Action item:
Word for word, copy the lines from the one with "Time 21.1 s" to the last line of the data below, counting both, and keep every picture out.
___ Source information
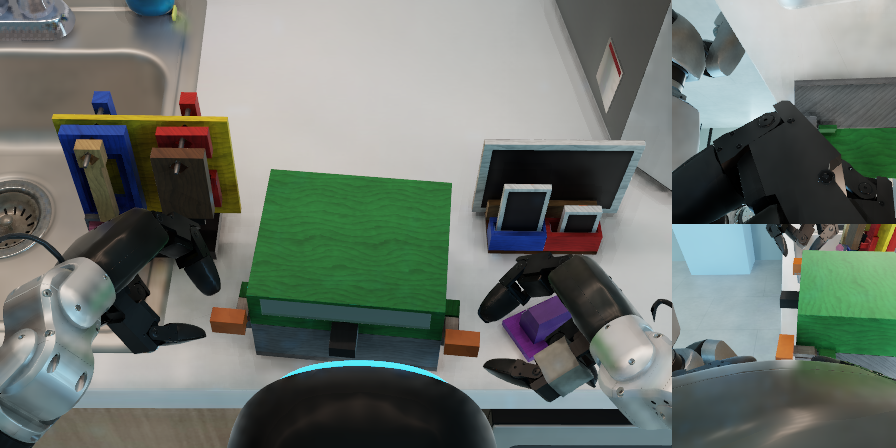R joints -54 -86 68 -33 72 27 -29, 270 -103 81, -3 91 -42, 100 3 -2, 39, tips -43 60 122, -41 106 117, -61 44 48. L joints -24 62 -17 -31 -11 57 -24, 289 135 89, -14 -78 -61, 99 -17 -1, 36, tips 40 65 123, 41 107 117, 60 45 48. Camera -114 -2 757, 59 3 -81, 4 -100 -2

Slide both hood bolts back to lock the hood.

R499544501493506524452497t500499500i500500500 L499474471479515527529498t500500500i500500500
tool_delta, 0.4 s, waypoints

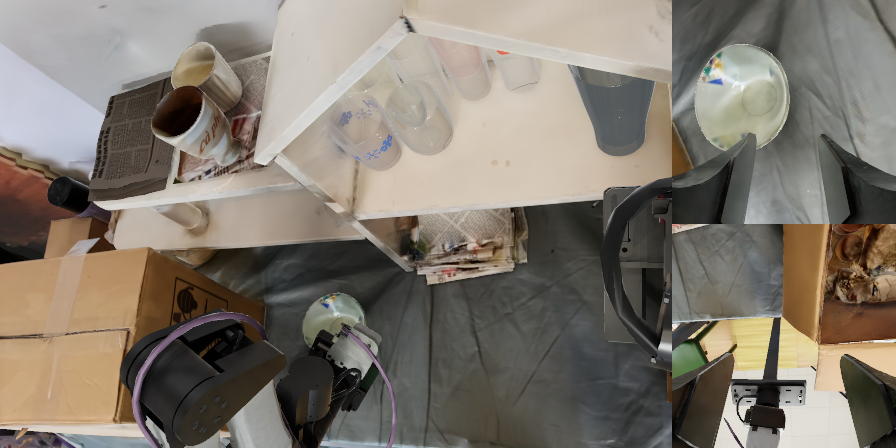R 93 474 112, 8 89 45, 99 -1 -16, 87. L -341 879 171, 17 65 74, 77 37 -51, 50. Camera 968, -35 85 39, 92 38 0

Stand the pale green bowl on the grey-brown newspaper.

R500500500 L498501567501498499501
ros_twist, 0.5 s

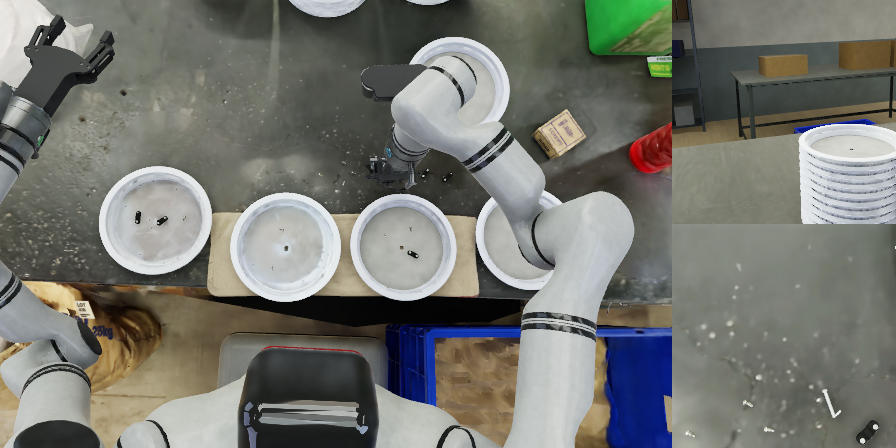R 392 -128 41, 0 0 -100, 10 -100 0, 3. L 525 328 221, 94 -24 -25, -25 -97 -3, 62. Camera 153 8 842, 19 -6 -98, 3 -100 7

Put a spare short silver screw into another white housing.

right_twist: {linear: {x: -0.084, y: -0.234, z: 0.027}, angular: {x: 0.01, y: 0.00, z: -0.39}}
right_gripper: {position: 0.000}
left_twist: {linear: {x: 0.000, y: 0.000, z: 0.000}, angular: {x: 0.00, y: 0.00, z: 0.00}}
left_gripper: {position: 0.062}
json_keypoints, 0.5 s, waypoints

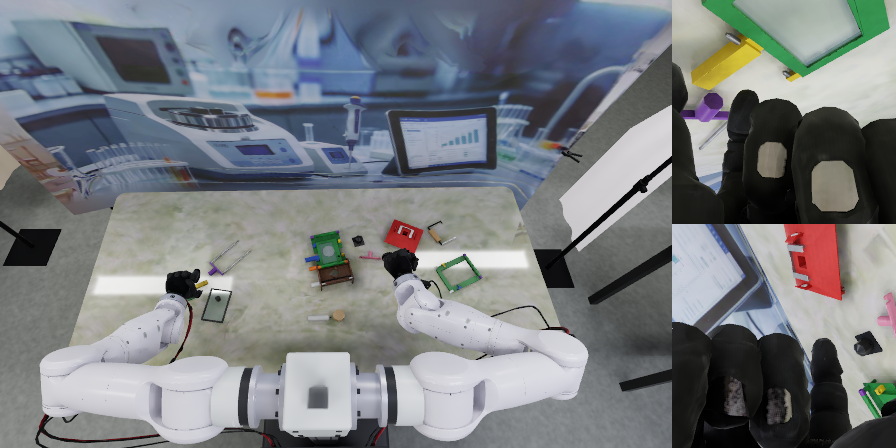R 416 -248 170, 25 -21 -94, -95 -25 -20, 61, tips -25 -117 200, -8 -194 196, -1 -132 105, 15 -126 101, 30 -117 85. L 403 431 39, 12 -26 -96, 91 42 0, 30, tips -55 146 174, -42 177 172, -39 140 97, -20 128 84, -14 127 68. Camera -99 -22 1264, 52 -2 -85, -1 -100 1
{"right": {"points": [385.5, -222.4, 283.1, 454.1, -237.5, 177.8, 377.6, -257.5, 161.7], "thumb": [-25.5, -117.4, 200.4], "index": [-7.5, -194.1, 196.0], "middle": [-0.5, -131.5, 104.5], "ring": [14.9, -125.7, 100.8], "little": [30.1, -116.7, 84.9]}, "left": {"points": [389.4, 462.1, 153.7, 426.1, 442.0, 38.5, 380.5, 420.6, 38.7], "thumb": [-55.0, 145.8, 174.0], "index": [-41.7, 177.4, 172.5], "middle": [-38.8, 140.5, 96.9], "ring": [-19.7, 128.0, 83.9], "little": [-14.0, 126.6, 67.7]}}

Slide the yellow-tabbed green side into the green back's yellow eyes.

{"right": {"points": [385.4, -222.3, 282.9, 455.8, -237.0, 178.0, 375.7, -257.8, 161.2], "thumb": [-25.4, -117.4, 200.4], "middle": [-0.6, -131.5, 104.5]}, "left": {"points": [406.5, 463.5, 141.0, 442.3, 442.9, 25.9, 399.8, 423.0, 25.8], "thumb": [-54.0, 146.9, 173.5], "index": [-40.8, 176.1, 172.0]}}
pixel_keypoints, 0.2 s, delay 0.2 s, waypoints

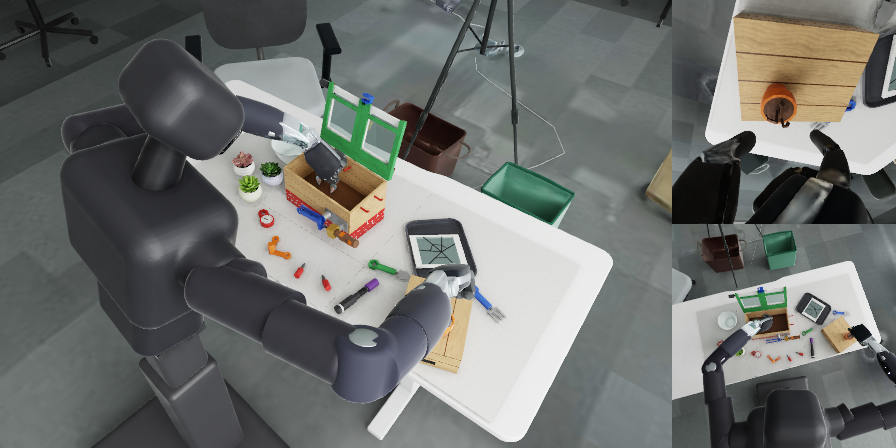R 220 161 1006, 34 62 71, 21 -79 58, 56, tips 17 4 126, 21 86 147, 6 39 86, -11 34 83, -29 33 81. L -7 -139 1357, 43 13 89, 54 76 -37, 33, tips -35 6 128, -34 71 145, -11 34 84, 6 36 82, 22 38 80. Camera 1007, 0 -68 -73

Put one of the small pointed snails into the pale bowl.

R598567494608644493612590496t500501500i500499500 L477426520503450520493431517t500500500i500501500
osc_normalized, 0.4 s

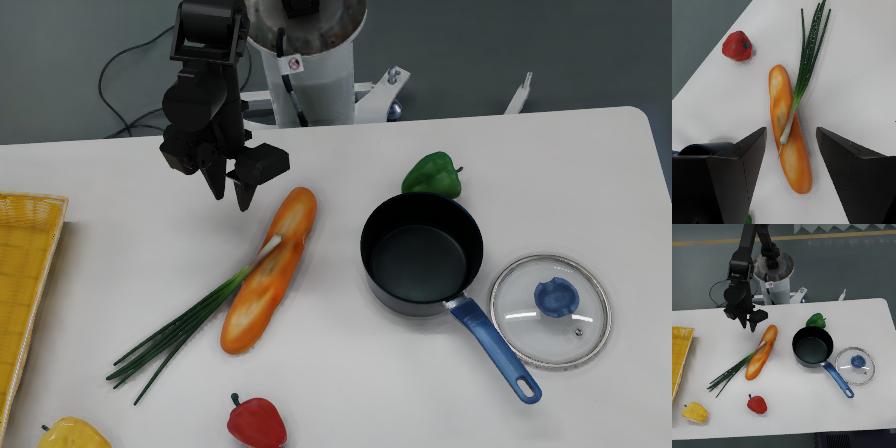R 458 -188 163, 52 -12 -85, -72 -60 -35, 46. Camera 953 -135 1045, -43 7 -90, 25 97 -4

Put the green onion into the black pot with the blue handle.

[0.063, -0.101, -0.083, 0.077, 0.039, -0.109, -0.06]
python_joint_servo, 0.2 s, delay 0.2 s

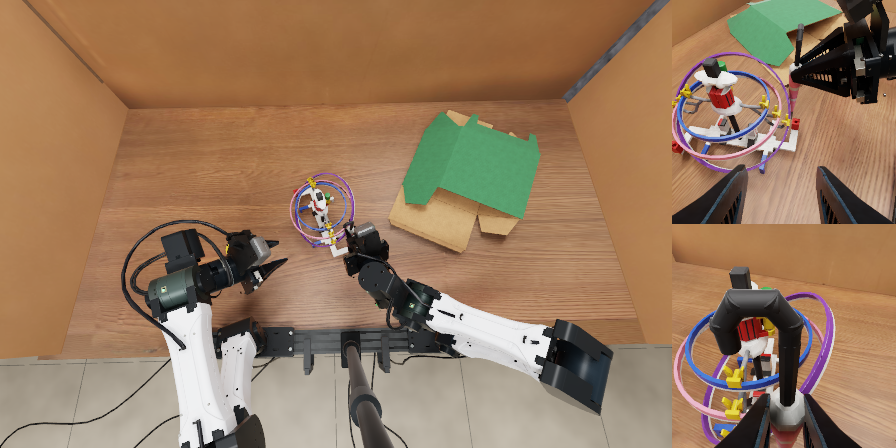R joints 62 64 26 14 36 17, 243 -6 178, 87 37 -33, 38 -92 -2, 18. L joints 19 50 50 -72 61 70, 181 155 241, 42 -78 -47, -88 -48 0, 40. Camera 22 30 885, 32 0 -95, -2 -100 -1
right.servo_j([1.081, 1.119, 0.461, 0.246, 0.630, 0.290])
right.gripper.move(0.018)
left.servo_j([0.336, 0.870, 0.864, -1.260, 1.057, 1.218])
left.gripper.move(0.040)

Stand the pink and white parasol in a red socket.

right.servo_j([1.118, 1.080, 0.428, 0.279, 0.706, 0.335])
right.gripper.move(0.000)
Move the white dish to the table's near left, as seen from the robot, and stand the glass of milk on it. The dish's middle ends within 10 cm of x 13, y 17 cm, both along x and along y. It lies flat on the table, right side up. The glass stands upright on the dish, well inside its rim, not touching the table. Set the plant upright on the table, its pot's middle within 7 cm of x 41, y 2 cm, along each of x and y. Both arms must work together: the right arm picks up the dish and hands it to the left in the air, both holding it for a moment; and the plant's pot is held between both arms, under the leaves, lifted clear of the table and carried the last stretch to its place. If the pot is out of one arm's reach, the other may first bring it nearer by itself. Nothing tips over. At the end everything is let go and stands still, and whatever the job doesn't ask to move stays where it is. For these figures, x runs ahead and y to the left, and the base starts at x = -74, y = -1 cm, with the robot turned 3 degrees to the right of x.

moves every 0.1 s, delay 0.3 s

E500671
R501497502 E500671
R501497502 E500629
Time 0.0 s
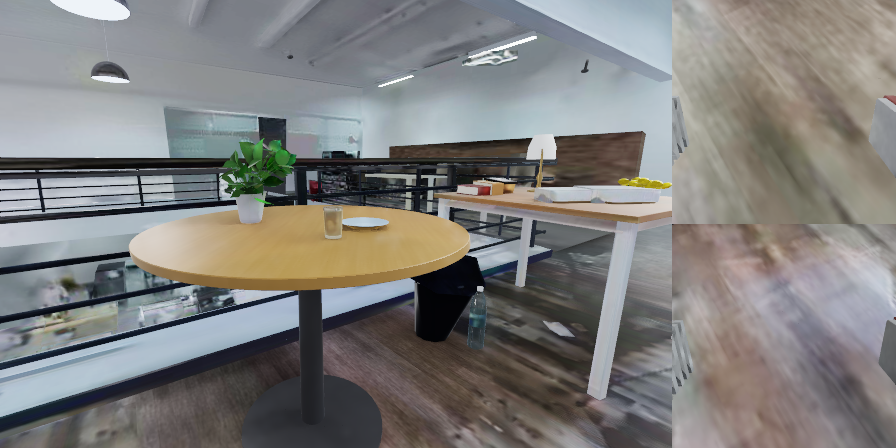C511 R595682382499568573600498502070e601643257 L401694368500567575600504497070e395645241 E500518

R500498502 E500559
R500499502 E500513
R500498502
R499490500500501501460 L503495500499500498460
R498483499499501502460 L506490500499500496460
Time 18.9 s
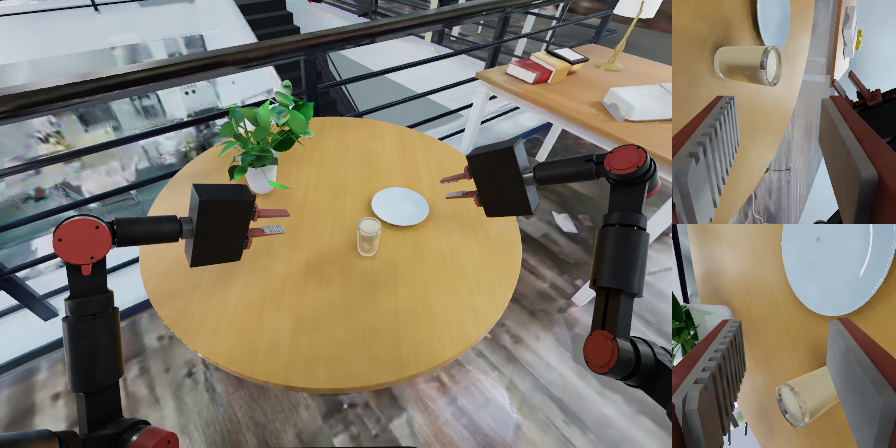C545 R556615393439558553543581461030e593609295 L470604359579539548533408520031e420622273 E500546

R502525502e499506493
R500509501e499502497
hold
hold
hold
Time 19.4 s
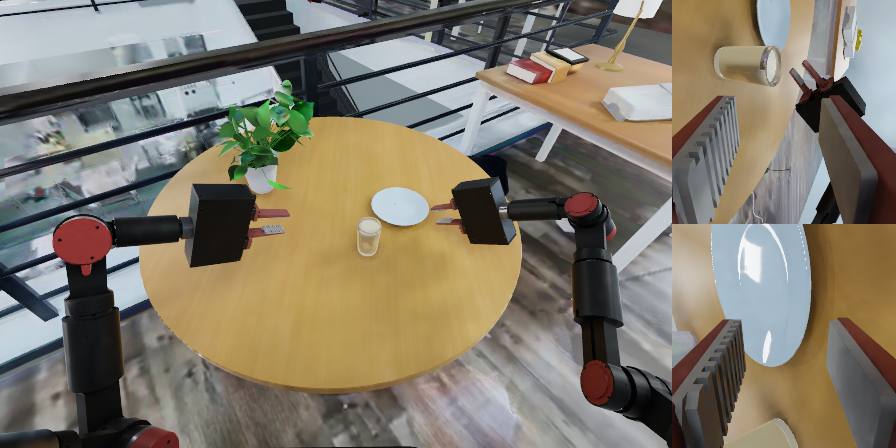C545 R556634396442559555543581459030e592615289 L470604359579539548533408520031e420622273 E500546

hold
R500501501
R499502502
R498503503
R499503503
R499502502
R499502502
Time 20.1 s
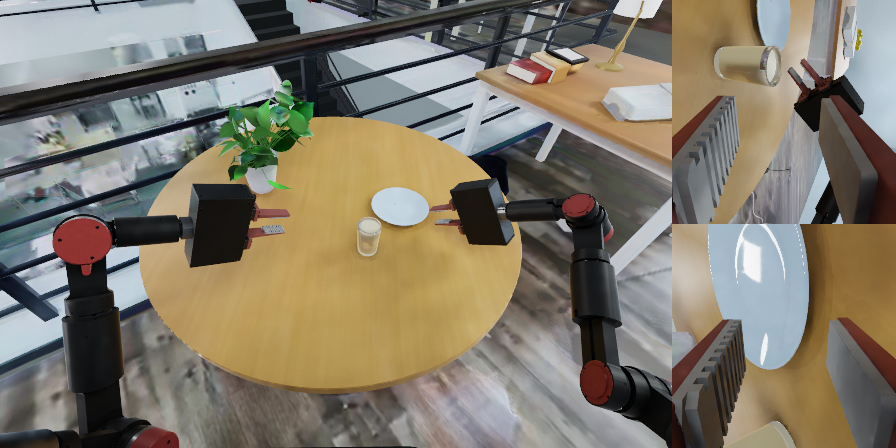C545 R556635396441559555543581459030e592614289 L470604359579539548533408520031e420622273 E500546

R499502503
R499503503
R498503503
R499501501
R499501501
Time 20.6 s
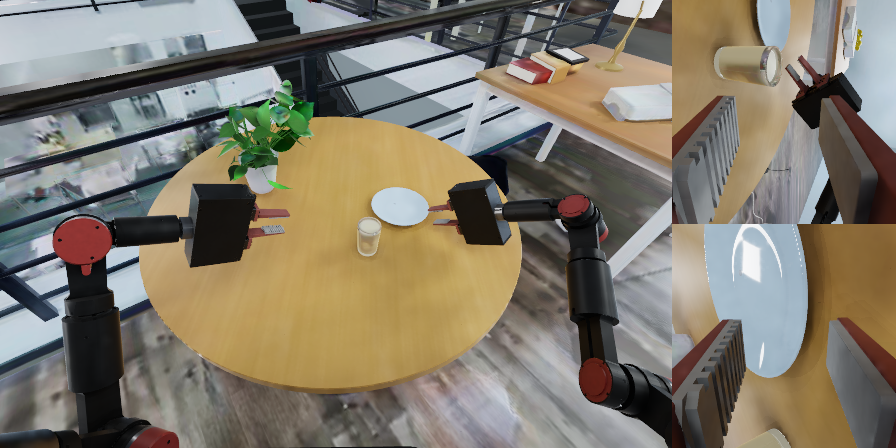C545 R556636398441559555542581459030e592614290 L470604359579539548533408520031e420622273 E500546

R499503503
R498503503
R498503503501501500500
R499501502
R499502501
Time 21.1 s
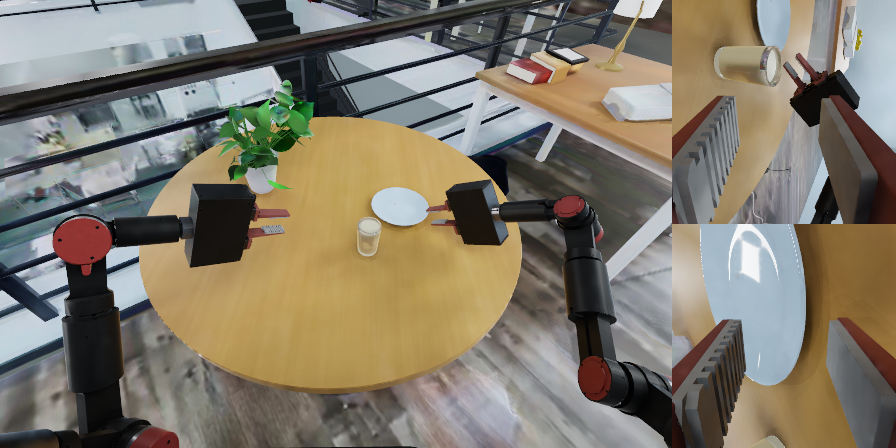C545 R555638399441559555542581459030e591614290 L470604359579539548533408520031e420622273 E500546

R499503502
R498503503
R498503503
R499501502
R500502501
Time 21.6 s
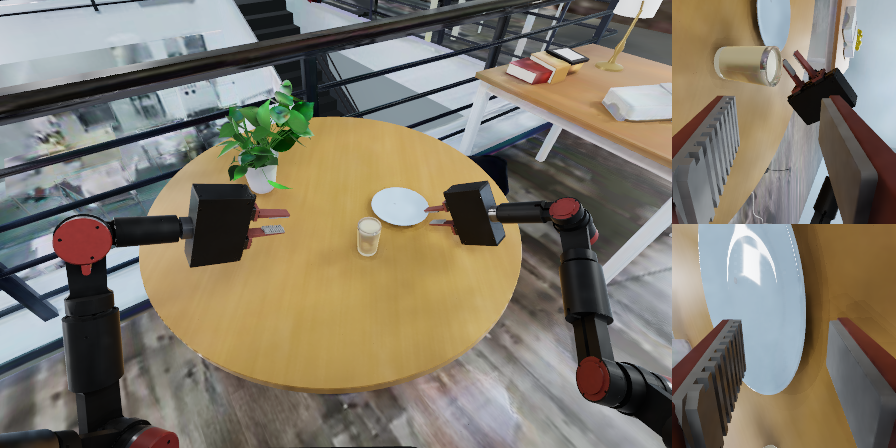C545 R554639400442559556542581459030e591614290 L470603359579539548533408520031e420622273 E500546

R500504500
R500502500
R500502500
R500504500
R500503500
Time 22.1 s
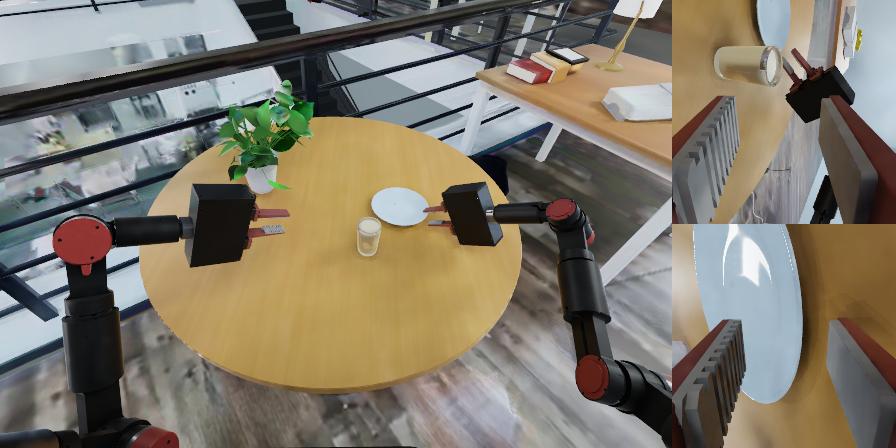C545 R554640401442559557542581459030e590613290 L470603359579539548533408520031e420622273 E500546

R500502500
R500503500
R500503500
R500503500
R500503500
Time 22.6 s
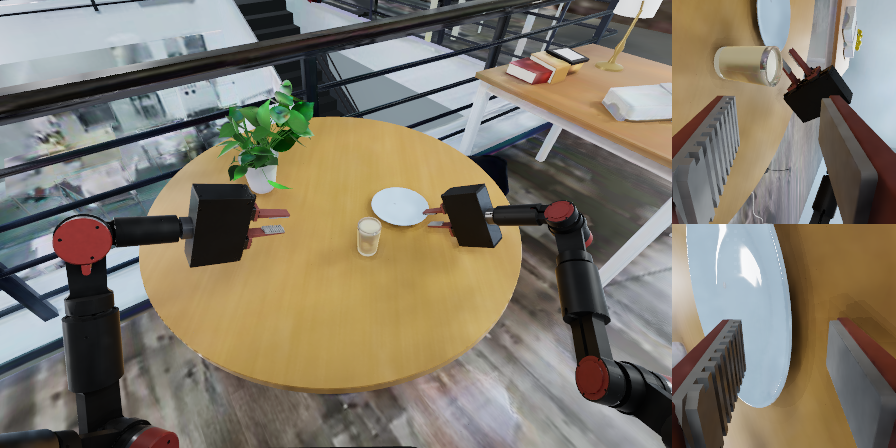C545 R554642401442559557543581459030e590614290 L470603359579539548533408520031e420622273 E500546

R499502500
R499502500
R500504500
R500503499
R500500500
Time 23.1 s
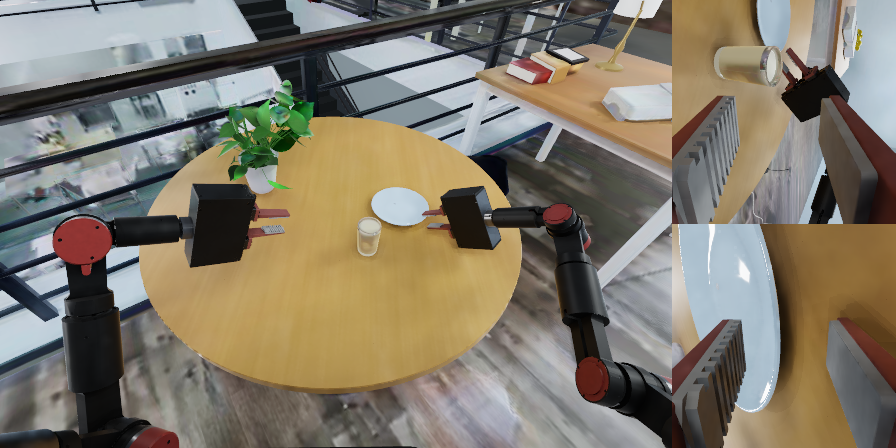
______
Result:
Time 21.1 s
C545 R555638399441559555542581459030e591614290 L470604359579539548533408520031e420622273 E500546

R499503502
R498503503
R498503503
R499501502
R500502501
Time 21.6 s
C545 R554639400442559556542581459030e591614290 L470603359579539548533408520031e420622273 E500546

R500504500
R500502500
R500502500
R500504500
R500503500
Time 22.1 s
C545 R554640401442559557542581459030e590613290 L470603359579539548533408520031e420622273 E500546

R500502500
R500503500
R500503500
R500503500
R500503500
Time 22.6 s
C545 R554642401442559557543581459030e590614290 L470603359579539548533408520031e420622273 E500546

R499502500
R499502500
R500504500
R500503499
R500500500
Time 23.1 s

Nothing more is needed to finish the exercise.